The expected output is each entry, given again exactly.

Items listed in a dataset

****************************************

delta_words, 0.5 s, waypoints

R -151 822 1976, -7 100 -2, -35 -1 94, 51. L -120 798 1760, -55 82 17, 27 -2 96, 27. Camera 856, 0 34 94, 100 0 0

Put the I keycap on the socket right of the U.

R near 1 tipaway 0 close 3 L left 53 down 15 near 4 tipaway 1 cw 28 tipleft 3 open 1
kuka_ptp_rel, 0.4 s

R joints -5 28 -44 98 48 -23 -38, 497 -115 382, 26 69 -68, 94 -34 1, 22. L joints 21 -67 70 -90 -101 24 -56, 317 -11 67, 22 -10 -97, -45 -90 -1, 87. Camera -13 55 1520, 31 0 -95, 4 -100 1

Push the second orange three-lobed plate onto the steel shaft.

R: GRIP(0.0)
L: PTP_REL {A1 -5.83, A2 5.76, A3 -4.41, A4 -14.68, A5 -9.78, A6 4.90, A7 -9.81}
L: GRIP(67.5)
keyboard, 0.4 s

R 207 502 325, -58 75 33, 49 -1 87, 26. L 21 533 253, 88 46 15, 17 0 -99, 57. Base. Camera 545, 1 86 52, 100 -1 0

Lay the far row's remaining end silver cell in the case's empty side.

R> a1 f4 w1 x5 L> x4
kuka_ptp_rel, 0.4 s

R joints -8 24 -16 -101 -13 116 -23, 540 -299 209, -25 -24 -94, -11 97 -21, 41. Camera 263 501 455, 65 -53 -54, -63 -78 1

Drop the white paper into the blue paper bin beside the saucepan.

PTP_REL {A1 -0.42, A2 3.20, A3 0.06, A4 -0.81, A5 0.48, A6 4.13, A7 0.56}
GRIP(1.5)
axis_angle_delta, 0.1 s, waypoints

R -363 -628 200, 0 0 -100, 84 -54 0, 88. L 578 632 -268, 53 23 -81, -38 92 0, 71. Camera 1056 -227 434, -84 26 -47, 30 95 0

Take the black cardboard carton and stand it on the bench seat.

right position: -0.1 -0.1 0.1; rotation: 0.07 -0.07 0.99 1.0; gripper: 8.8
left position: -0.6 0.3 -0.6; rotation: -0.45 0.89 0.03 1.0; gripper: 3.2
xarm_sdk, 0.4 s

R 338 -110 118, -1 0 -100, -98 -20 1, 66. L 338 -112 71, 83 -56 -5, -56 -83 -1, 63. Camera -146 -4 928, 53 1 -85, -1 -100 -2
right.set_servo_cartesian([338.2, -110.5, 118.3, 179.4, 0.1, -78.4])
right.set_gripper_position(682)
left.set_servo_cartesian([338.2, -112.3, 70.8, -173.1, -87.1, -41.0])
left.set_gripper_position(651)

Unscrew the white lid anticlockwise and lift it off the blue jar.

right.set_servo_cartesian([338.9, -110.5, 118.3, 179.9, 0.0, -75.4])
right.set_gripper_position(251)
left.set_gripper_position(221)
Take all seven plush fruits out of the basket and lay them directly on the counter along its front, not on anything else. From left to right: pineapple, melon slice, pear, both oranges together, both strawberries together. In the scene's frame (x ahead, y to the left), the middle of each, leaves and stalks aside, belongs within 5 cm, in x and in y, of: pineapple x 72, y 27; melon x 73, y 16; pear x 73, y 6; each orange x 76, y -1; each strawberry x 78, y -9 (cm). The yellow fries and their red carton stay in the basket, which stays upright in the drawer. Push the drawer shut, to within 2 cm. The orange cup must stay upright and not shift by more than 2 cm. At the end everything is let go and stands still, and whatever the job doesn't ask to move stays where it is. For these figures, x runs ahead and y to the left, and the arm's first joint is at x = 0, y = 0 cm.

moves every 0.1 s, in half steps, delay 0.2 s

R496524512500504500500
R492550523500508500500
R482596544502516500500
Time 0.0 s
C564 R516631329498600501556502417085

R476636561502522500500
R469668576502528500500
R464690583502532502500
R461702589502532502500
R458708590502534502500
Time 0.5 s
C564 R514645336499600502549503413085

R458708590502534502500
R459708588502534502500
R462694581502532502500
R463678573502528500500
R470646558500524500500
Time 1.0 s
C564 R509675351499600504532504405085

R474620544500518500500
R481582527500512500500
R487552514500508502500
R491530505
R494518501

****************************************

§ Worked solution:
delta_words, 0.5 s, waypoints

R -151 822 1976, -7 100 -2, -35 -1 94, 51. L -120 798 1760, -55 82 17, 27 -2 96, 27. Camera 856, 0 34 94, 100 0 0

Put the I keycap on the socket right of the U.

R near 1 tipaway 0 close 3 L left 53 down 15 near 4 tipaway 1 cw 28 tipleft 3 open 1
kuka_ptp_rel, 0.4 s

R joints -5 28 -44 98 48 -23 -38, 497 -115 382, 26 69 -68, 94 -34 1, 22. L joints 21 -67 70 -90 -101 24 -56, 317 -11 67, 22 -10 -97, -45 -90 -1, 87. Camera -13 55 1520, 31 0 -95, 4 -100 1

Push the second orange three-lobed plate onto the steel shaft.

R: GRIP(0.0)
L: PTP_REL {A1 -5.83, A2 5.76, A3 -4.41, A4 -14.68, A5 -9.78, A6 4.90, A7 -9.81}
L: GRIP(67.5)
keyboard, 0.4 s

R 207 502 325, -58 75 33, 49 -1 87, 26. L 21 533 253, 88 46 15, 17 0 -99, 57. Base. Camera 545, 1 86 52, 100 -1 0

Lay the far row's remaining end silver cell in the case's empty side.

R> a1 f4 w1 x5 L> x4
kuka_ptp_rel, 0.4 s

R joints -8 24 -16 -101 -13 116 -23, 540 -299 209, -25 -24 -94, -11 97 -21, 41. Camera 263 501 455, 65 -53 -54, -63 -78 1

Drop the white paper into the blue paper bin beside the saucepan.

PTP_REL {A1 -0.42, A2 3.20, A3 0.06, A4 -0.81, A5 0.48, A6 4.13, A7 0.56}
GRIP(1.5)
axis_angle_delta, 0.1 s, waypoints

R -363 -628 200, 0 0 -100, 84 -54 0, 88. L 578 632 -268, 53 23 -81, -38 92 0, 71. Camera 1056 -227 434, -84 26 -47, 30 95 0

Take the black cardboard carton and stand it on the bench seat.

right position: -0.1 -0.1 0.1; rotation: 0.07 -0.07 0.99 1.0; gripper: 8.8
left position: -0.6 0.3 -0.6; rotation: -0.45 0.89 0.03 1.0; gripper: 3.2
xarm_sdk, 0.4 s

R 338 -110 118, -1 0 -100, -98 -20 1, 66. L 338 -112 71, 83 -56 -5, -56 -83 -1, 63. Camera -146 -4 928, 53 1 -85, -1 -100 -2
right.set_servo_cartesian([338.2, -110.5, 118.3, 179.4, 0.1, -78.4])
right.set_gripper_position(682)
left.set_servo_cartesian([338.2, -112.3, 70.8, -173.1, -87.1, -41.0])
left.set_gripper_position(651)

Unscrew the white lid anticlockwise and lift it off the blue jar.

right.set_servo_cartesian([338.9, -110.5, 118.3, 179.9, 0.0, -75.4])
right.set_gripper_position(251)
left.set_gripper_position(221)
Take all seven plush fruits out of the basket and lay them directly on the counter along its front, not on anything else. From left to right: pineapple, melon slice, pear, both oranges together, both strawberries together. In the scene's frame (x ahead, y to the left), the middle of each, leaves and stalks aside, belongs within 5 cm, in x and in y, of: pineapple x 72, y 27; melon x 73, y 16; pear x 73, y 6; each orange x 76, y -1; each strawberry x 78, y -9 (cm). The yellow fries and their red carton stay in the basket, which stays upright in the drawer. Push the drawer shut, to within 2 cm. The orange cup must stay upright and not shift by more than 2 cm. At the end everything is let go and stands still, and whatever the job doesn't ask to move stays where it is. For these figures, x runs ahead and y to the left, and the arm's first joint is at x = 0, y = 0 cm.

moves every 0.1 s, in half steps, delay 0.2 s

R496524512500504500500
R492550523500508500500
R482596544502516500500
Time 0.0 s
C564 R516631329498600501556502417085

R476636561502522500500
R469668576502528500500
R464690583502532502500
R461702589502532502500
R458708590502534502500
Time 0.5 s
C564 R514645336499600502549503413085

R458708590502534502500
R459708588502534502500
R462694581502532502500
R463678573502528500500
R470646558500524500500
Time 1.0 s
C564 R509675351499600504532504405085

R474620544500518500500
R481582527500512500500
R487552514500508502500
R491530505
R494518501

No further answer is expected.